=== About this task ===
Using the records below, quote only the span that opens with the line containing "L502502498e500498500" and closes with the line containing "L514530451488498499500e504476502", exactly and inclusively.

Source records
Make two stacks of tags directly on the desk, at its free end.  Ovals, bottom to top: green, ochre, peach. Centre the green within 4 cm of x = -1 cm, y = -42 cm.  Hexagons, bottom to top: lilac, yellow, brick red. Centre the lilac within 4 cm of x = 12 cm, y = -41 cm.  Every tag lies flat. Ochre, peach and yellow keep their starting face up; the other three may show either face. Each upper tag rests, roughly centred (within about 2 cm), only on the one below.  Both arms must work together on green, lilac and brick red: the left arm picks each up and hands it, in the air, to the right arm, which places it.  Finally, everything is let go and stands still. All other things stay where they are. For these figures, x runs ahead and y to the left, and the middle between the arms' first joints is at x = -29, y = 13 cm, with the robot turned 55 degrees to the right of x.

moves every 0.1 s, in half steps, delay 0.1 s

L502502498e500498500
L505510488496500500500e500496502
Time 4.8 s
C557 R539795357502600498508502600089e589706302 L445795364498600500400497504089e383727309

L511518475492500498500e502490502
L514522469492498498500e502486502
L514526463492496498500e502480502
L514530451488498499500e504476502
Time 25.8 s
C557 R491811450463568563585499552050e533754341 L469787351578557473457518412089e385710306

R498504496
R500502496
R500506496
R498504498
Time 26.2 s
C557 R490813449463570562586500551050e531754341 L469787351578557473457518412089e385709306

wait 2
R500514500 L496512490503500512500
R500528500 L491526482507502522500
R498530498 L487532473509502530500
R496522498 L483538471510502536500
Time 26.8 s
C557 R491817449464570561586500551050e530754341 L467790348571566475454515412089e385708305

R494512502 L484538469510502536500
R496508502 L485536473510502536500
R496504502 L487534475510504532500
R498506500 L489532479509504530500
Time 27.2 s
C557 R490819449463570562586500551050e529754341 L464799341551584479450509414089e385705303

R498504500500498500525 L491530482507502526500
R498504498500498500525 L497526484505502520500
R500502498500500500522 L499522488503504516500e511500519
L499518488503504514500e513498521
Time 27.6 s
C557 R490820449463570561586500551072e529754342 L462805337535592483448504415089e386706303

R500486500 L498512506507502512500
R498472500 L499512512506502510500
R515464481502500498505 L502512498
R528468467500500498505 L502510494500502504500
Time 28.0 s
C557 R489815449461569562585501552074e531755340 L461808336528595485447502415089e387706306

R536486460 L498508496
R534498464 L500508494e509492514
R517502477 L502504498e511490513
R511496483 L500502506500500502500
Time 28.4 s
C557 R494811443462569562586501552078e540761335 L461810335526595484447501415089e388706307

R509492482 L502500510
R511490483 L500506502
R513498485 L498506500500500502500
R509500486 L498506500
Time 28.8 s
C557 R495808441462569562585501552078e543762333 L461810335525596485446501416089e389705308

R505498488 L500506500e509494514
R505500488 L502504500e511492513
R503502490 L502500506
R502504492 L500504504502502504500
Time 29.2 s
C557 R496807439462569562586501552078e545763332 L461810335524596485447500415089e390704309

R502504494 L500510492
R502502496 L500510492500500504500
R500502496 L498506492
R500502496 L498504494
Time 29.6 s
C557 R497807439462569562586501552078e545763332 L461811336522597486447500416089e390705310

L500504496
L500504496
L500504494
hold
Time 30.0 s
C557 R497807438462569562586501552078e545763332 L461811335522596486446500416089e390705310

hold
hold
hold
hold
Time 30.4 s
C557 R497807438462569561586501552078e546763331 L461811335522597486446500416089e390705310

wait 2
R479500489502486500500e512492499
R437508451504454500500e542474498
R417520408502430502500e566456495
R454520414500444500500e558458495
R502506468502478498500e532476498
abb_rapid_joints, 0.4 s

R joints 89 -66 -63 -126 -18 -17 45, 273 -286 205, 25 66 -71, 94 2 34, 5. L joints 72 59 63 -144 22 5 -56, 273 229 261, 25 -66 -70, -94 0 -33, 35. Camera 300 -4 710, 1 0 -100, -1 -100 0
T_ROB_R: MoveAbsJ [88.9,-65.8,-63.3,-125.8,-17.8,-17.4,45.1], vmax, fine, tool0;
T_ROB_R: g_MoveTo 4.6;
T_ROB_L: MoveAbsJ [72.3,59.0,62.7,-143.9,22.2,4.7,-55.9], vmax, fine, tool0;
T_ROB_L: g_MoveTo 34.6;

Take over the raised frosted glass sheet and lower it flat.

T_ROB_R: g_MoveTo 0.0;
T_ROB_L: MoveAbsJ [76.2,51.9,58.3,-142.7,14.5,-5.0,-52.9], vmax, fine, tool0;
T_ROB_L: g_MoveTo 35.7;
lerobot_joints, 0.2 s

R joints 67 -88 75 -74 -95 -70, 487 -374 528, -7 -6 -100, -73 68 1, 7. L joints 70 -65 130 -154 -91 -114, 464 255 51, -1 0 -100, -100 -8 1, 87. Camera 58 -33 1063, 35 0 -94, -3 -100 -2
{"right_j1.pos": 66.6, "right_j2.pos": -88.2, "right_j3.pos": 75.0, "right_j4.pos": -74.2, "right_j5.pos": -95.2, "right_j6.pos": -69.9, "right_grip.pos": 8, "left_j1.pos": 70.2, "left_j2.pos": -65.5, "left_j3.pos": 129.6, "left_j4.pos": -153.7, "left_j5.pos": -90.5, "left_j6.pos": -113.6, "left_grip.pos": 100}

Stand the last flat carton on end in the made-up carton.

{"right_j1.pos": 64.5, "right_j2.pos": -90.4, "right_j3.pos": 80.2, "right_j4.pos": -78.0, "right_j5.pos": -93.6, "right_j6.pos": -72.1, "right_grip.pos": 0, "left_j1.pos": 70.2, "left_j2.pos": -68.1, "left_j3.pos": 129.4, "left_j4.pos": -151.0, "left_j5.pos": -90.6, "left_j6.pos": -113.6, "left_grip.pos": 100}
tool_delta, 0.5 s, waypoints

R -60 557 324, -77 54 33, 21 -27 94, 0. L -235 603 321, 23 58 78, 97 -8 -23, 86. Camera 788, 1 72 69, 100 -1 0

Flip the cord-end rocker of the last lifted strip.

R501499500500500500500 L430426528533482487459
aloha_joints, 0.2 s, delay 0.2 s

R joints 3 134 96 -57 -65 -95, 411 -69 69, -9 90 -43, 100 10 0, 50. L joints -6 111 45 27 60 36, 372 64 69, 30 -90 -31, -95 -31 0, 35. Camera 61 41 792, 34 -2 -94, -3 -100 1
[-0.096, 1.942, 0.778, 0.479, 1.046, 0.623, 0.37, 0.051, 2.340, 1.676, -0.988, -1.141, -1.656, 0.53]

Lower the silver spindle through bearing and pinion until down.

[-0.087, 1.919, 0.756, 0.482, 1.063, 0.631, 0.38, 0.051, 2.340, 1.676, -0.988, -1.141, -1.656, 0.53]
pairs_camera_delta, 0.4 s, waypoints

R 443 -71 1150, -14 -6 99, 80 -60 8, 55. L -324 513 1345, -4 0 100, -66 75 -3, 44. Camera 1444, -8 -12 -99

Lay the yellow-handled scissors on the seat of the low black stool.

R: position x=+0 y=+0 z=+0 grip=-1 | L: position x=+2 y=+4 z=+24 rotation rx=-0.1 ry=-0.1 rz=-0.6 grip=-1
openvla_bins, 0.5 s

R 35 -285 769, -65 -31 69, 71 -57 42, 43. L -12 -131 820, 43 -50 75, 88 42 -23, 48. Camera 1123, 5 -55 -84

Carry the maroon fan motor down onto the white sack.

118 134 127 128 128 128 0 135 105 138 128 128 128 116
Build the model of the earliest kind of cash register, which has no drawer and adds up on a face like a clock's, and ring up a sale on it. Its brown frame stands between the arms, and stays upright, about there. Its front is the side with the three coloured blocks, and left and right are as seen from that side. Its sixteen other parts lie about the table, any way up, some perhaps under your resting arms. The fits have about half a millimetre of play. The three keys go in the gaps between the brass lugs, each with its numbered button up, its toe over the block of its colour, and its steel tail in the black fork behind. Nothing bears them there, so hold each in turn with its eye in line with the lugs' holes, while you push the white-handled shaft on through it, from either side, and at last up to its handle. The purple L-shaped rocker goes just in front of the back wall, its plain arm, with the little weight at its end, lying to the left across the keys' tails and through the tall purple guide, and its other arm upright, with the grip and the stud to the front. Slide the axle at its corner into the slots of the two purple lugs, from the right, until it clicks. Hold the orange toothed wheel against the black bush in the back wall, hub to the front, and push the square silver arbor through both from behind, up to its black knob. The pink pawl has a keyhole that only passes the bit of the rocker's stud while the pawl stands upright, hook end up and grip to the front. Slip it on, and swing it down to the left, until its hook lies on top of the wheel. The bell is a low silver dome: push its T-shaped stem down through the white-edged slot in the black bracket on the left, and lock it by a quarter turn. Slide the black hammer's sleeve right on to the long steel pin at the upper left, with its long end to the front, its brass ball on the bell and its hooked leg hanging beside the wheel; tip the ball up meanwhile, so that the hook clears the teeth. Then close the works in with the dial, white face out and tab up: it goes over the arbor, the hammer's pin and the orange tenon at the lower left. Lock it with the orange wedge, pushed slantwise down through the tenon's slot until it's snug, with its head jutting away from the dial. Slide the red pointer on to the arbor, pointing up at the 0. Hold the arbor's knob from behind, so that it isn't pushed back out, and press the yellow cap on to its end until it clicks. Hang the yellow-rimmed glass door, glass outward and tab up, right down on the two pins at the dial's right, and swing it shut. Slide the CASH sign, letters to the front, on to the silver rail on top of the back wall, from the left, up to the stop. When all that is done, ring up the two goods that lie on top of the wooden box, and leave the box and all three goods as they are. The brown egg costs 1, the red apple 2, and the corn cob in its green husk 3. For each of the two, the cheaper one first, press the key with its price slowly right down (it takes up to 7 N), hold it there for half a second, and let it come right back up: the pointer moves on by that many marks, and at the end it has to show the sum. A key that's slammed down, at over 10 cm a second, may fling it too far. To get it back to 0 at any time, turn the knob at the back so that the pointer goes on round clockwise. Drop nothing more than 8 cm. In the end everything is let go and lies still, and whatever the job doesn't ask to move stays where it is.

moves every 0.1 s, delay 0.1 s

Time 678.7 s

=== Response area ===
L502502498e500498500
L505510488496500500500e500496502
Time 4.8 s
C557 R539795357502600498508502600089e589706302 L445795364498600500400497504089e383727309

L511518475492500498500e502490502
L514522469492498498500e502486502
L514526463492496498500e502480502
L514530451488498499500e504476502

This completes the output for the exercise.